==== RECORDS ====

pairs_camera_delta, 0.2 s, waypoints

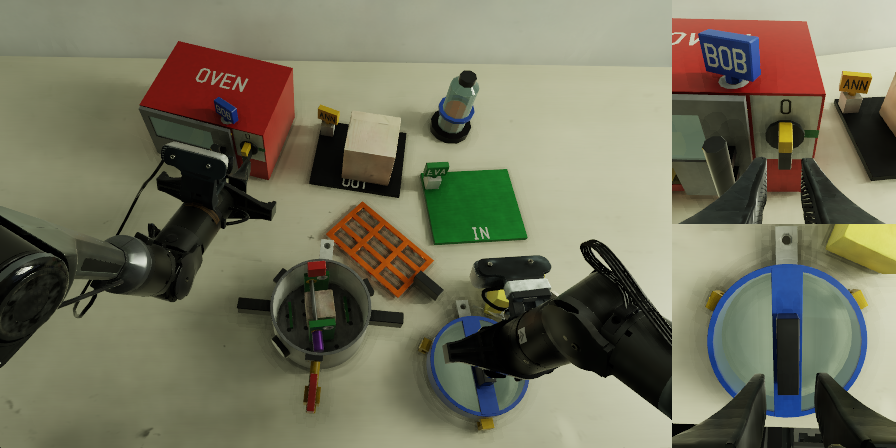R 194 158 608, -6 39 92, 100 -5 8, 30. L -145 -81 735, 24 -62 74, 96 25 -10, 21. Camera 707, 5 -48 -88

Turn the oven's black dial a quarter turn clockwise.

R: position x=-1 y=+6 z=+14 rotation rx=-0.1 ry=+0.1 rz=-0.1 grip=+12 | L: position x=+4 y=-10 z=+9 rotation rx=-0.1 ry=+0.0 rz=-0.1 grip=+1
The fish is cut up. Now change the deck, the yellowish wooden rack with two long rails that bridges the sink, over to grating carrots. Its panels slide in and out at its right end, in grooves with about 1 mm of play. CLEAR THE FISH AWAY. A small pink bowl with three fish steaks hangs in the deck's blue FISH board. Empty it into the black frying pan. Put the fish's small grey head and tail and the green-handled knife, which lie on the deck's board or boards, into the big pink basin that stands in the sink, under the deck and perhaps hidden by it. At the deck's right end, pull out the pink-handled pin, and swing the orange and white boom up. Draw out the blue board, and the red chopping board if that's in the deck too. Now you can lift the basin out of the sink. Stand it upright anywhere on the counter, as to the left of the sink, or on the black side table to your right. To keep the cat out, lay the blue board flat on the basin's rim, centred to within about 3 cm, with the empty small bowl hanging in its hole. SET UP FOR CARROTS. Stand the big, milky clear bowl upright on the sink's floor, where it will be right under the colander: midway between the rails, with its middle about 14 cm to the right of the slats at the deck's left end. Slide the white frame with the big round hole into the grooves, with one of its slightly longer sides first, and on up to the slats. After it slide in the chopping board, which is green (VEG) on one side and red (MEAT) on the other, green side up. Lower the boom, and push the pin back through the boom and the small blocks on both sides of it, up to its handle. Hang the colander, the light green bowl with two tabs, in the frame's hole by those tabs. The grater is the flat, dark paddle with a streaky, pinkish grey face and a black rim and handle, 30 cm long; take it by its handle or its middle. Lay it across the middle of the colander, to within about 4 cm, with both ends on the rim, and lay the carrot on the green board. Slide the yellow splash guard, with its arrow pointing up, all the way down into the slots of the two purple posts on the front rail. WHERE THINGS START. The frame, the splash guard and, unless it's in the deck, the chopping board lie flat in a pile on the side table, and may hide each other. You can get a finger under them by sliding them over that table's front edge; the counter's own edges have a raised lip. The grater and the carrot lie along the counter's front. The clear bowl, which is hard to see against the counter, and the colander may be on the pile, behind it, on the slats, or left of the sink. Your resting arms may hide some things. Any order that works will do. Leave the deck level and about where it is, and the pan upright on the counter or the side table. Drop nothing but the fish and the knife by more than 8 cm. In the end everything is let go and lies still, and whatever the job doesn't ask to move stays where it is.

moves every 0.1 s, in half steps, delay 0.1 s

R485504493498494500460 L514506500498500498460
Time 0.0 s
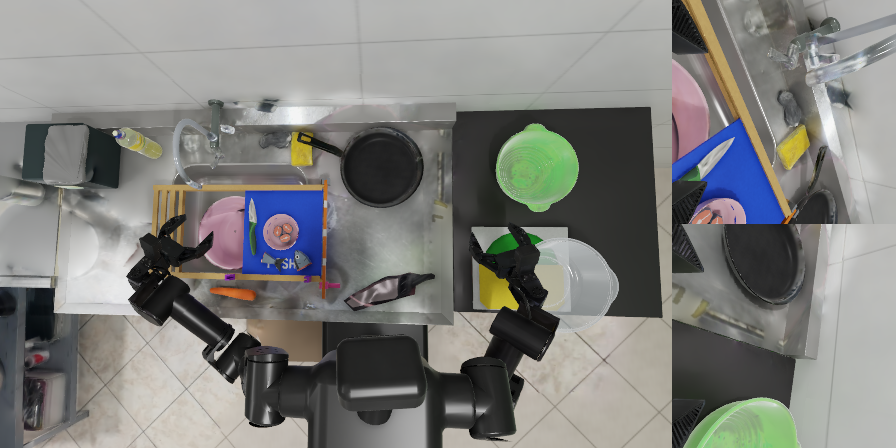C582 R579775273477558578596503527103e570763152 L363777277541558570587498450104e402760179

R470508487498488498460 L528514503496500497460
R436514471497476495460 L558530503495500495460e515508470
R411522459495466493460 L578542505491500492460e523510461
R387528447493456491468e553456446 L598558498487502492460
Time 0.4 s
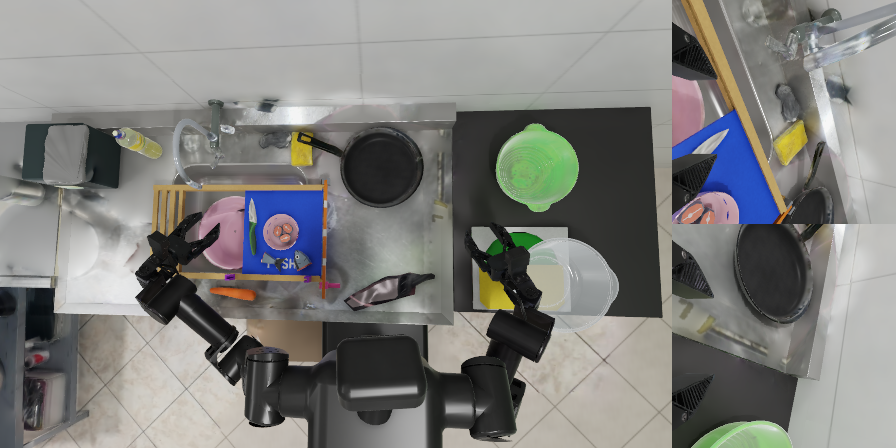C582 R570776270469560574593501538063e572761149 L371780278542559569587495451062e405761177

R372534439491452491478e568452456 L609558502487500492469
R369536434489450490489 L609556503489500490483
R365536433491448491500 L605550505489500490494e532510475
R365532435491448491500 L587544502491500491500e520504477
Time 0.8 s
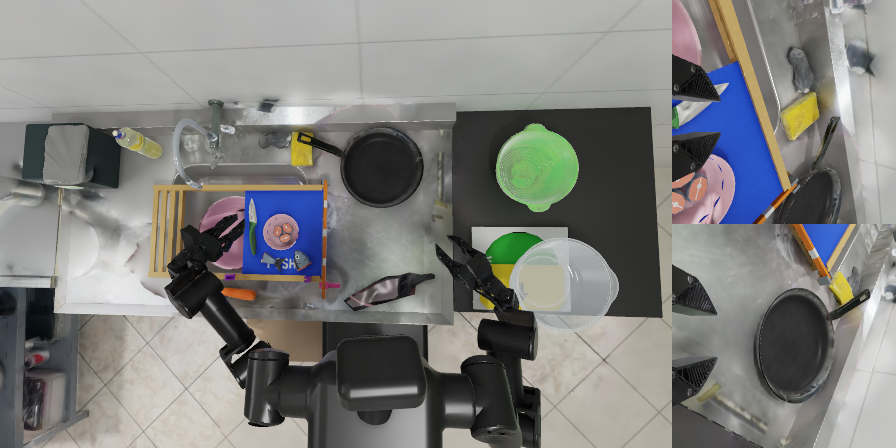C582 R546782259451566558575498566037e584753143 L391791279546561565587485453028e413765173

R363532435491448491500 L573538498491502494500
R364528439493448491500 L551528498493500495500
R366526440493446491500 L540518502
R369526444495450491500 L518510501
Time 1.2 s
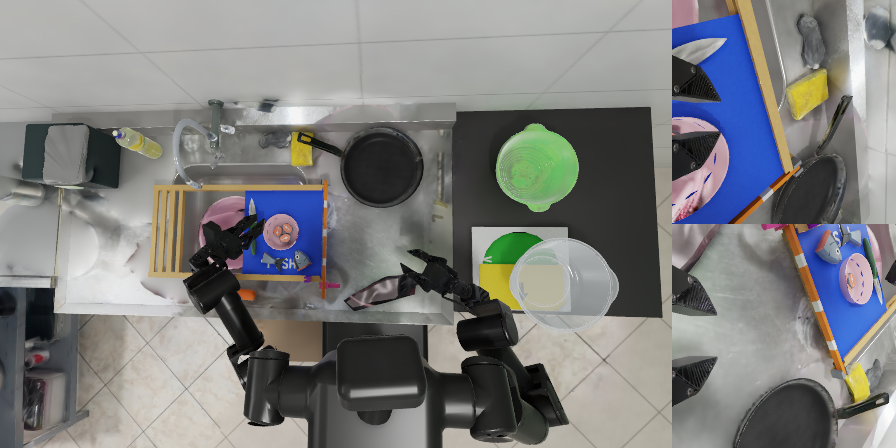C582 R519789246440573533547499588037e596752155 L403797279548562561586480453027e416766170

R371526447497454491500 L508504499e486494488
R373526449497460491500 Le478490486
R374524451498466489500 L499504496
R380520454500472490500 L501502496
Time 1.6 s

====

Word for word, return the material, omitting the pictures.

pairs_camera_delta, 0.2 s, waypoints

R 194 158 608, -6 39 92, 100 -5 8, 30. L -145 -81 735, 24 -62 74, 96 25 -10, 21. Camera 707, 5 -48 -88

Turn the oven's black dial a quarter turn clockwise.

R: position x=-1 y=+6 z=+14 rotation rx=-0.1 ry=+0.1 rz=-0.1 grip=+12 | L: position x=+4 y=-10 z=+9 rotation rx=-0.1 ry=+0.0 rz=-0.1 grip=+1
The fish is cut up. Now change the deck, the yellowish wooden rack with two long rails that bridges the sink, over to grating carrots. Its panels slide in and out at its right end, in grooves with about 1 mm of play. CLEAR THE FISH AWAY. A small pink bowl with three fish steaks hangs in the deck's blue FISH board. Empty it into the black frying pan. Put the fish's small grey head and tail and the green-handled knife, which lie on the deck's board or boards, into the big pink basin that stands in the sink, under the deck and perhaps hidden by it. At the deck's right end, pull out the pink-handled pin, and swing the orange and white boom up. Draw out the blue board, and the red chopping board if that's in the deck too. Now you can lift the basin out of the sink. Stand it upright anywhere on the counter, as to the left of the sink, or on the black side table to your right. To keep the cat out, lay the blue board flat on the basin's rim, centred to within about 3 cm, with the empty small bowl hanging in its hole. SET UP FOR CARROTS. Stand the big, milky clear bowl upright on the sink's floor, where it will be right under the colander: midway between the rails, with its middle about 14 cm to the right of the slats at the deck's left end. Slide the white frame with the big round hole into the grooves, with one of its slightly longer sides first, and on up to the slats. After it slide in the chopping board, which is green (VEG) on one side and red (MEAT) on the other, green side up. Lower the boom, and push the pin back through the boom and the small blocks on both sides of it, up to its handle. Hang the colander, the light green bowl with two tabs, in the frame's hole by those tabs. The grater is the flat, dark paddle with a streaky, pinkish grey face and a black rim and handle, 30 cm long; take it by its handle or its middle. Lay it across the middle of the colander, to within about 4 cm, with both ends on the rim, and lay the carrot on the green board. Slide the yellow splash guard, with its arrow pointing up, all the way down into the slots of the two purple posts on the front rail. WHERE THINGS START. The frame, the splash guard and, unless it's in the deck, the chopping board lie flat in a pile on the side table, and may hide each other. You can get a finger under them by sliding them over that table's front edge; the counter's own edges have a raised lip. The grater and the carrot lie along the counter's front. The clear bowl, which is hard to see against the counter, and the colander may be on the pile, behind it, on the slats, or left of the sink. Your resting arms may hide some things. Any order that works will do. Leave the deck level and about where it is, and the pan upright on the counter or the side table. Drop nothing but the fish and the knife by more than 8 cm. In the end everything is let go and lies still, and whatever the job doesn't ask to move stays where it is.

moves every 0.1 s, in half steps, delay 0.1 s

R485504493498494500460 L514506500498500498460
Time 0.0 s
C582 R579775273477558578596503527103e570763152 L363777277541558570587498450104e402760179

R470508487498488498460 L528514503496500497460
R436514471497476495460 L558530503495500495460e515508470
R411522459495466493460 L578542505491500492460e523510461
R387528447493456491468e553456446 L598558498487502492460
Time 0.4 s
C582 R570776270469560574593501538063e572761149 L371780278542559569587495451062e405761177

R372534439491452491478e568452456 L609558502487500492469
R369536434489450490489 L609556503489500490483
R365536433491448491500 L605550505489500490494e532510475
R365532435491448491500 L587544502491500491500e520504477
Time 0.8 s
C582 R546782259451566558575498566037e584753143 L391791279546561565587485453028e413765173

R363532435491448491500 L573538498491502494500
R364528439493448491500 L551528498493500495500
R366526440493446491500 L540518502
R369526444495450491500 L518510501
Time 1.2 s
C582 R519789246440573533547499588037e596752155 L403797279548562561586480453027e416766170

R371526447497454491500 L508504499e486494488
R373526449497460491500 Le478490486
R374524451498466489500 L499504496
R380520454500472490500 L501502496
Time 1.6 s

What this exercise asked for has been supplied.